By providing sane defaults as a function (not a
package-level var), you avoid mutation bugs and make it
clear what "normal" looks like. Users only specify
deviations.
**Example:**
```go
func DefaultOptions() *Options {
return &Options{
WALSegmentSize: wlog.DefaultSegmentSize,
RetentionDuration: int64(15*24*time.Hour / ...),
MinBlockDuration: DefaultBlockDuration,
MaxBlockDuration: DefaultBlockDuration,
SamplesPerChunk: DefaultSamplesPerChunk,
// ... 20 more fields with sane defaults
}
}
// Usage:
opts := tsdb.DefaultOptions()
opts.RetentionDuration = 30 * 24 * time.Hour
db, err := tsdb.Open(dir, nil, nil, opts, nil)
```
**When to use:** Config structs with many fields where most
users want defaults. Especially when zero-value semantics
would be confusing (e.g., 0 retention = infinite? or off?).

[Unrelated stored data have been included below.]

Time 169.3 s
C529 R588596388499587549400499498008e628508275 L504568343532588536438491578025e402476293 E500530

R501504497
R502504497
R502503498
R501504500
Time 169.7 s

**When NOT to use:** Small configs (3-4 fields) where
struct literal with zero-means-default is clear enough.
---
## Pattern: Scrape Loop with Aligned Timestamps
**Source:** `scrape/scrape.go`
**Category:** concurrency
**What:** Periodic scrape loops that align timestamps to
intervals with a small tolerance, enabling better storage
compression downstream.
**Why:** Time-series databases compress better when
timestamps are regular. A 2ms tolerance on alignment
means scraped data aligns to the expected grid while
accommodating real-world jitter.
**Example:**
```go
var ScrapeTimestampTolerance = 2 * time.Millisecond
var AlignScrapeTimestamps = true
// In scrape loop: if scrape finishes within tolerance
// of expected timestamp, snap to the grid
```
**When to use:** Any periodic data collection where
downstream storage benefits from timestamp regularity.

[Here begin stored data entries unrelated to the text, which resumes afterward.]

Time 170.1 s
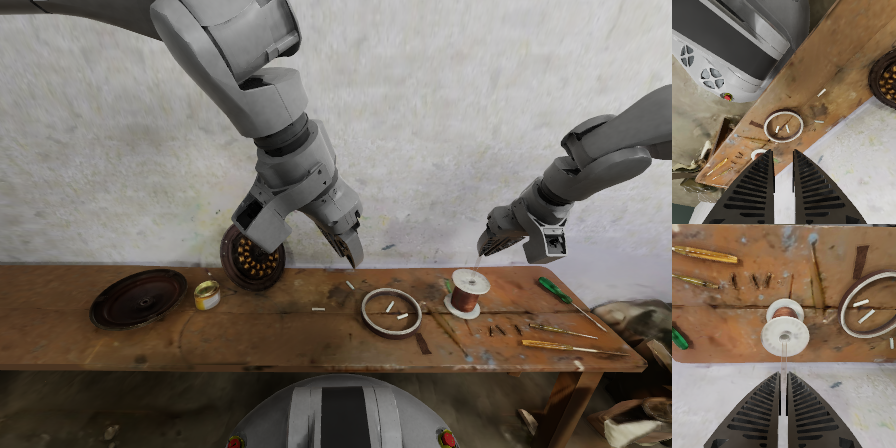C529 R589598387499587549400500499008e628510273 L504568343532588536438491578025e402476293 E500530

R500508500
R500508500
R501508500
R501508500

Metrics, heartbeats, polling loops.
**When NOT to use:** Event-driven data where timestamps
must reflect actual occurrence time. Audit logs, user
actions, financial transactions.
---
## Pattern: Sentinel Errors with Interface Check
**Source:** `tsdb/db.go`
**Category:** error-handling
**What:** Define package-level sentinel errors with
`errors.New()` and use compile-time interface assertions
to verify implementations satisfy storage interfaces.
**Why:** `ErrNotReady` as a sentinel lets callers use
`errors.Is` for retry logic. The pattern ensures error
identity is stable across versions (not string-matched).
**Example:**
```go
var ErrNotReady = errors.New("TSDB not ready")
// Callers can reliably detect this:
if errors.Is(err, tsdb.ErrNotReady) {
// Retry later — DB is still initializing
}
```
**When to use:** Any error that callers need to handle
programmatically (retry, fallback, special UI). Make it a
named sentinel, not a string comparison.
**When NOT to use:** Errors that are always terminal or
always logged-and-discarded. Not every error needs a name.
---
## Pattern: Compile-Time Interface Satisfaction
**Source:** `scrape/scrape.go`
**Category:** organization
**What:** Use `var _ Interface = (*Type)(nil)` to verify at
compile time that a type satisfies an interface, even if
the type is only used dynamically.
**Why:** Without this, you discover missing methods only
when the type is actually used — which might be in a
rarely-exercised code path or only in production. The
compile-time check catches it immediately.
**Example:**
```go
var _ FailureLogger = (*logging.JSONFileLogger)(nil)
// Fails at compile time if JSONFileLogger doesn't
// implement FailureLogger
```
**When to use:** Any type that implements an interface
consumed dynamically (registered in a map, stored as
interface value, passed to framework code).
**When NOT to use:** Types whose interface satisfaction is
already enforced by direct usage in the same package.